Em menos de 23 minutos, e ao melhor estilo single-camera, Louie consegue fazer o espectador viajar por situações corriqueiras e insólitas que o fazem rir e refletir sobre as mais simples e imprevisíveis razões. Em uma das cenas de um episódio, o protagonista brinca com a inevitabilidade de envelhecer ao citar um aniversário em que confundiu a própria idade. Em outra, explora uma situação de intimidade com uma garota que tinha fetiche por homens velhos. Para o comediante, não há matéria-prima mais rica do que a própria condição existencial e as experiências do cotidiano.

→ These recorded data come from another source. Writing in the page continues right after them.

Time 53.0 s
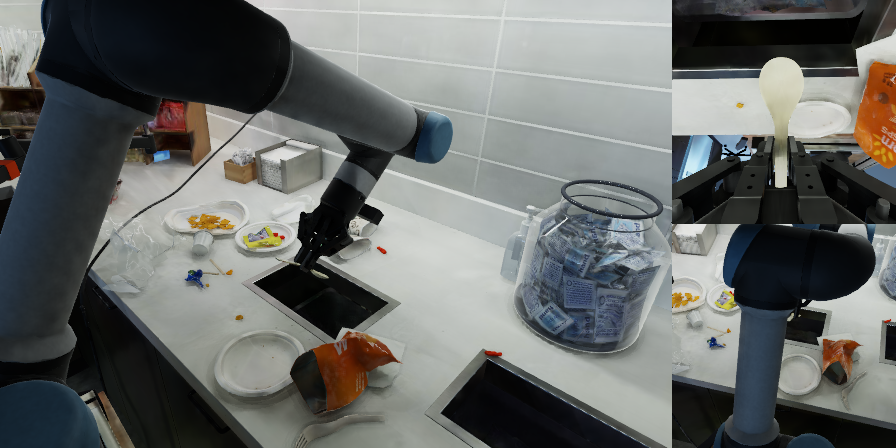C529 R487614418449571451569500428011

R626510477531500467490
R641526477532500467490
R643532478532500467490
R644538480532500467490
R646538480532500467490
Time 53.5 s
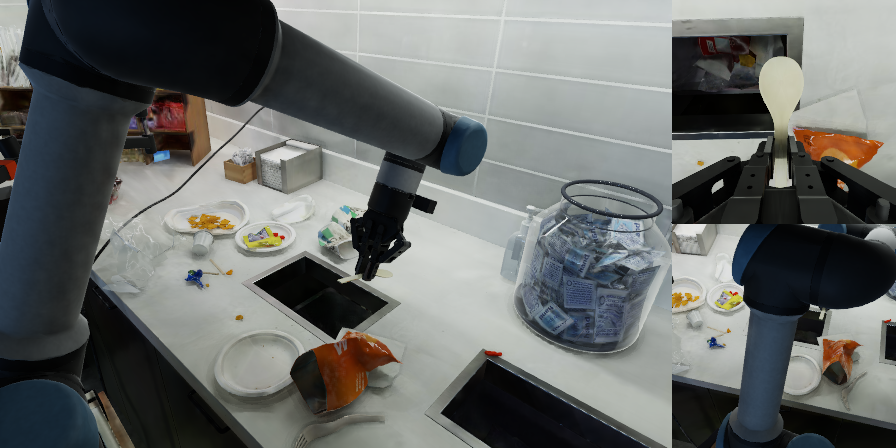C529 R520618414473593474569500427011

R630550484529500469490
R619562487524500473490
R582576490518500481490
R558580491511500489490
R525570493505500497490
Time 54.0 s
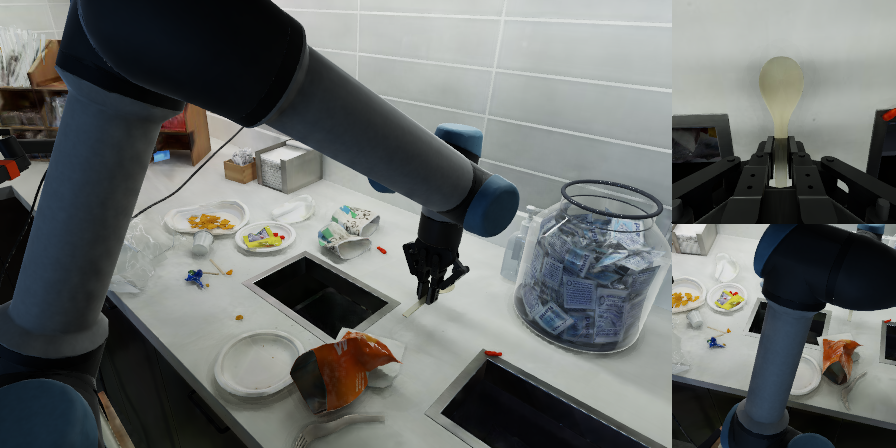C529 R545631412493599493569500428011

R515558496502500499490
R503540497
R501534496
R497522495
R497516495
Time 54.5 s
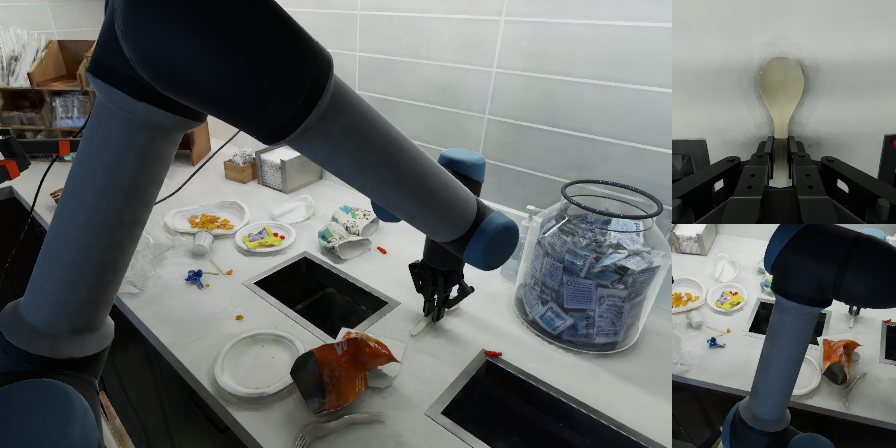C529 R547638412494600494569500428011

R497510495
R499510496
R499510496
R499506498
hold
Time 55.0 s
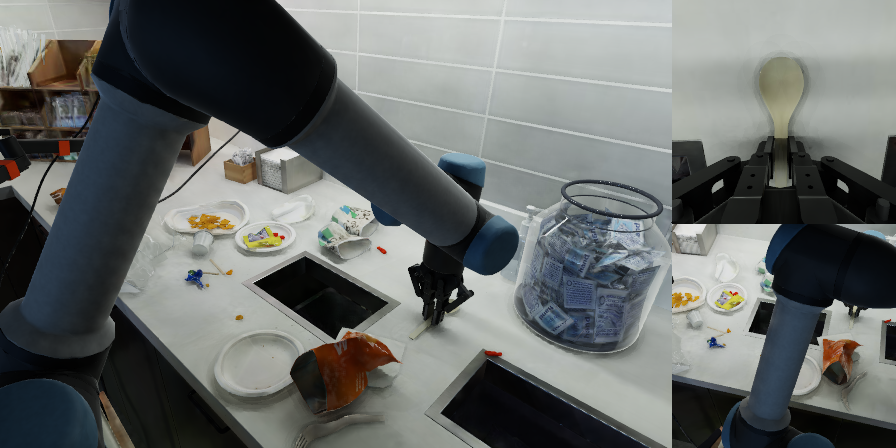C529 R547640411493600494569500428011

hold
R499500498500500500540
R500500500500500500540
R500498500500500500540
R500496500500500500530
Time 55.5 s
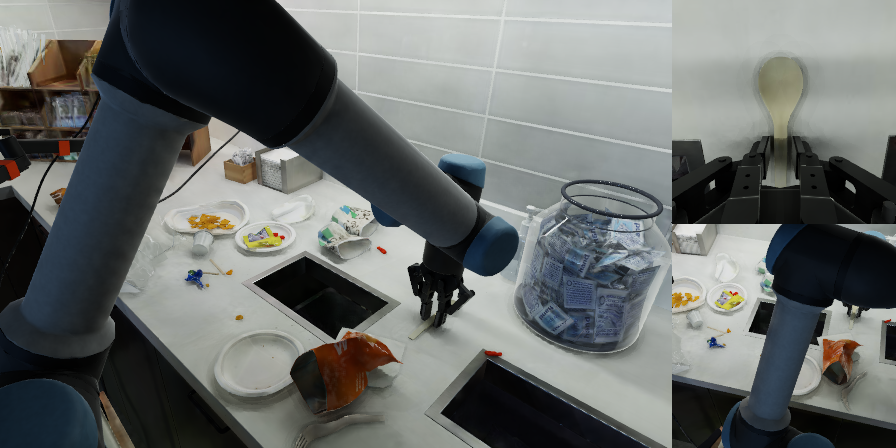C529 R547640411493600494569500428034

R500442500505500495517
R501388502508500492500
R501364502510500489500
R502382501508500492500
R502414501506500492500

Na série, o ato de fazer piada de si mesmo não tem uma conotação pejorativa, desrespeitosa ou apelativa. Na realidade, revela uma certa maturidade e até capacidade de aceitação. Quem o faz com sabedoria demonstra autoconhecimento e mais flexibilidade para encarar as dificuldades cotidianas, principalmente se tratando de relações sociais, sejam casuais ou não.
Até uma desconfortável dor nas costas entra para o script de uma cena em que a realidade flerta com o seu potencial inventivo. A situação faz rir porque explora uma perspectiva fantasiosa de um diálogo entre médico e paciente. Na ocasião, o comediante busca amenizar o seu problema. Em vez de apresentar uma solução plausível, o médico diz que o jeito é Louie começar a se locomover na horizontal, já que o homem não foi feito para andar em pé. Cenas como essa fazem parte de uma proposta de humor surreal, baseado na imprevisibilidade. A intenção é subverter as expectativas do público.
Outro exemplo pode ser visto nos minutos iniciais de Back, o primeiro episódio da quarta temporada, iniciada no dia 5 de maio, em que garis passam em frente ao prédio do comediante recolhendo o lixo. Louie não consegue dormir com o barulho. Para piorar, o nível de desconforto sofre uma gradação acelerada. Assim o autor e protagonista explora uma situação de identificação. Ou seja, qualquer espectador já deve ter vivido um momento em que queria dormir, mas o barulho nas imediações era tão incômodo que se tornava cada vez mais extenuante com o passar do tempo.
Louie usa o humor surreal como intensificador. Logo os lixeiros começam a arremessar as latas de lixo e também a batê-las no chão. Quando o espectador pensa que aquele é o ápice da cena, ele é surpreendido de novo. Dessa vez, com a imagem dos garis chutando a janela do comediante, que não fica nos andares mais baixos do edifício, recolhendo objetos do seu quarto, batendo lata e pulando em sua cama. A ideia é materializar a sensação de perturbação através do surrealismo. Afinal, quem nunca pensou em algo como: “Putz, que barulheira! Parece até que estão aqui no quarto comigo!”
A graça está no fato de que Louie C.K. não se coloca numa posição de comediante de aceitação universal, o que deixa tudo mais engraçado. No episódio Model, da quarta temporada, ele é convidado por Jerry Seinfeld, que também aparece na terceira temporada, para fazer uma breve apresentação em um evento beneficente. Em vez de tentar agradar a um público formado por multimilionários, ele faz piada deles, arrancando risos apenas de uma mulher da plateia. Surge uma situação tão desconfortável quanto cômica.
Louie é tão leve quanto denso, reflexo da sua formação heterogênea como um comediante que além de voyeurista por natureza não esconde suas influências que incluem George Carlin, Richard Pryor, Bill Cosby, Steve Martin, Robert Downey e Jerry Seinfeld. Como a maior riqueza do programa são os diálogos, fica impossível não notar as referências a Woody Allen, o que também se estende à qualidade estética minimalista e trilha sonora, já que tanto o cineasta quanto o comediante partilham do mesmo amor pelo jazz, um recurso que reforça o simbolismo nova-iorquino.